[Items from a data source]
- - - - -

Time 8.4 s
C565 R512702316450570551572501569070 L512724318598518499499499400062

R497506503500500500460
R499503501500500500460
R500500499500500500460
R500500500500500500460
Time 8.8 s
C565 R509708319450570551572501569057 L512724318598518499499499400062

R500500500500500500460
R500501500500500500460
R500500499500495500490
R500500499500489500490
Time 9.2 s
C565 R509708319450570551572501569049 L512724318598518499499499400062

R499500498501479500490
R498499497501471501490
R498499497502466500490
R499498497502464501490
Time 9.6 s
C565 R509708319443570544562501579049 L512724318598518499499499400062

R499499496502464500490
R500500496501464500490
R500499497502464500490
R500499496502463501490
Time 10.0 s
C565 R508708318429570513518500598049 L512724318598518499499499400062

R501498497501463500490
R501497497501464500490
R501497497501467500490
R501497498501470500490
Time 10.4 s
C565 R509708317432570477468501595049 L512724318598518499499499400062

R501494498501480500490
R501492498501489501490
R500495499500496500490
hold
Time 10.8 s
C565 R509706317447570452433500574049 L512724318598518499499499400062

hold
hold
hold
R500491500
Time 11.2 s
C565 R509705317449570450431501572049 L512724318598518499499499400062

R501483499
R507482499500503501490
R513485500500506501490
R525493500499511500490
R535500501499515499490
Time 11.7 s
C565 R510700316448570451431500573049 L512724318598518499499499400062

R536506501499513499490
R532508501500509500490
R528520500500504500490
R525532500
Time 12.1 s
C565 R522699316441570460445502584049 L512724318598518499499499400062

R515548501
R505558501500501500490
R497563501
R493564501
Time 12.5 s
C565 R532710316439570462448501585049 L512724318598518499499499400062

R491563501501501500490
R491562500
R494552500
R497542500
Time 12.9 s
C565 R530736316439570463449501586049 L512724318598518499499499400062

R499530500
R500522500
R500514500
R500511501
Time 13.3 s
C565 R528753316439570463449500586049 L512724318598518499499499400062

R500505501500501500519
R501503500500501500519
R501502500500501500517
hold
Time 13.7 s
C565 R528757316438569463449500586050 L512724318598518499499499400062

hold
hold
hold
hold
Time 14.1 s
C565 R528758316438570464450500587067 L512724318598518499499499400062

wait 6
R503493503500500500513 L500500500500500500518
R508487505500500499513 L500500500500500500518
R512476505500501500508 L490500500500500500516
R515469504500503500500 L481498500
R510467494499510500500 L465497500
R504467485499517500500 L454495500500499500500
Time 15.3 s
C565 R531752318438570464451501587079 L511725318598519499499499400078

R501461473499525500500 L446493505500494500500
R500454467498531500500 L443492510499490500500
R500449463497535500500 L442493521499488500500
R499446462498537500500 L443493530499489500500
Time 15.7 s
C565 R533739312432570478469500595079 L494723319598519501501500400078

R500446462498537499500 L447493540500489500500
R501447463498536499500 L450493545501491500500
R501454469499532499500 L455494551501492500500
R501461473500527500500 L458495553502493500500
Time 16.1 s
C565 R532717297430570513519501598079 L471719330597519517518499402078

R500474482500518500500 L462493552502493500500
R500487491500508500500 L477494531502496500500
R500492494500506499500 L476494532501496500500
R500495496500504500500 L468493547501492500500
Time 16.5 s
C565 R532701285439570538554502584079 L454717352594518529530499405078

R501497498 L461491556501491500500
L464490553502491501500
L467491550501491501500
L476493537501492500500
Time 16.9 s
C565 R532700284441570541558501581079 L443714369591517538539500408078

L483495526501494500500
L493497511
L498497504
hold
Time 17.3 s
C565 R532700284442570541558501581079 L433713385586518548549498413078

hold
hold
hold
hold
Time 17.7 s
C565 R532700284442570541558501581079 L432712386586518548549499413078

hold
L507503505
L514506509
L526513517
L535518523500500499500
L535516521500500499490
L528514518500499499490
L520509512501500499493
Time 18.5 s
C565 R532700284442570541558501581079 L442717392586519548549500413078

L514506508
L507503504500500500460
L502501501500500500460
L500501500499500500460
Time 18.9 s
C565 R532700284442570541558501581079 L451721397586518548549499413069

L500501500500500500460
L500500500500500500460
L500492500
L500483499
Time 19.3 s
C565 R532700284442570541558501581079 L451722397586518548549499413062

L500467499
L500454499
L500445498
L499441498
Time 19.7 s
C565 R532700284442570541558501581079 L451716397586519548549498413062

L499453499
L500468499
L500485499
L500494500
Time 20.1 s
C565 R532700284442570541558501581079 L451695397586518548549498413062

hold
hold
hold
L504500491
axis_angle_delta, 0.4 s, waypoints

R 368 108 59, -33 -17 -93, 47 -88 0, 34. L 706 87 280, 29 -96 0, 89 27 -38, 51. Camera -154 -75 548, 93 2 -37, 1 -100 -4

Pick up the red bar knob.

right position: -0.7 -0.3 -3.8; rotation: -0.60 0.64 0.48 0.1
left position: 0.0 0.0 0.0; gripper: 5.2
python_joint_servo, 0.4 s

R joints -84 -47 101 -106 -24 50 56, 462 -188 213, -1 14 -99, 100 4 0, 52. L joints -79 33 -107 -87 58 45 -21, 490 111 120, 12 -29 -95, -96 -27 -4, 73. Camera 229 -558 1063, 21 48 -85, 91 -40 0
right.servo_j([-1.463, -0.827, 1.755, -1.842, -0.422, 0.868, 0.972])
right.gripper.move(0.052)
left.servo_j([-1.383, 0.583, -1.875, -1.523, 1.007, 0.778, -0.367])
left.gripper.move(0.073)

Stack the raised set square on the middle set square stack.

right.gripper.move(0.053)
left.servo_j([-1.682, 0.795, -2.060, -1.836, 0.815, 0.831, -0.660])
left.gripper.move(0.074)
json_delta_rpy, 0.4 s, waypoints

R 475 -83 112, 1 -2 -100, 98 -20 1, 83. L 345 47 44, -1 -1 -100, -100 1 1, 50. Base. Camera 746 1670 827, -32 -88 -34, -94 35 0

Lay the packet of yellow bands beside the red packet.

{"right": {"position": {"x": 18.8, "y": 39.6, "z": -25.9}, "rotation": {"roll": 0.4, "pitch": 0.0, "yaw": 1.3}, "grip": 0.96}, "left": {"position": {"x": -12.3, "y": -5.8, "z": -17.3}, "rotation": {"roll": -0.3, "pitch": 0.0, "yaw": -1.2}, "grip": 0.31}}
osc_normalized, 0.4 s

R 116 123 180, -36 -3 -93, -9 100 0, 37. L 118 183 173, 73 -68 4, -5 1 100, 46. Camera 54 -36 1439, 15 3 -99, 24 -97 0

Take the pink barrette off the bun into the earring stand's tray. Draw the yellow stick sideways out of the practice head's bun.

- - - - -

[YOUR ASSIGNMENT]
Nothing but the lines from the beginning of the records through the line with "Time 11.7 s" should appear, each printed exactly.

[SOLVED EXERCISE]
Time 8.4 s
C565 R512702316450570551572501569070 L512724318598518499499499400062

R497506503500500500460
R499503501500500500460
R500500499500500500460
R500500500500500500460
Time 8.8 s
C565 R509708319450570551572501569057 L512724318598518499499499400062

R500500500500500500460
R500501500500500500460
R500500499500495500490
R500500499500489500490
Time 9.2 s
C565 R509708319450570551572501569049 L512724318598518499499499400062

R499500498501479500490
R498499497501471501490
R498499497502466500490
R499498497502464501490
Time 9.6 s
C565 R509708319443570544562501579049 L512724318598518499499499400062

R499499496502464500490
R500500496501464500490
R500499497502464500490
R500499496502463501490
Time 10.0 s
C565 R508708318429570513518500598049 L512724318598518499499499400062

R501498497501463500490
R501497497501464500490
R501497497501467500490
R501497498501470500490
Time 10.4 s
C565 R509708317432570477468501595049 L512724318598518499499499400062

R501494498501480500490
R501492498501489501490
R500495499500496500490
hold
Time 10.8 s
C565 R509706317447570452433500574049 L512724318598518499499499400062

hold
hold
hold
R500491500
Time 11.2 s
C565 R509705317449570450431501572049 L512724318598518499499499400062

R501483499
R507482499500503501490
R513485500500506501490
R525493500499511500490
R535500501499515499490
Time 11.7 s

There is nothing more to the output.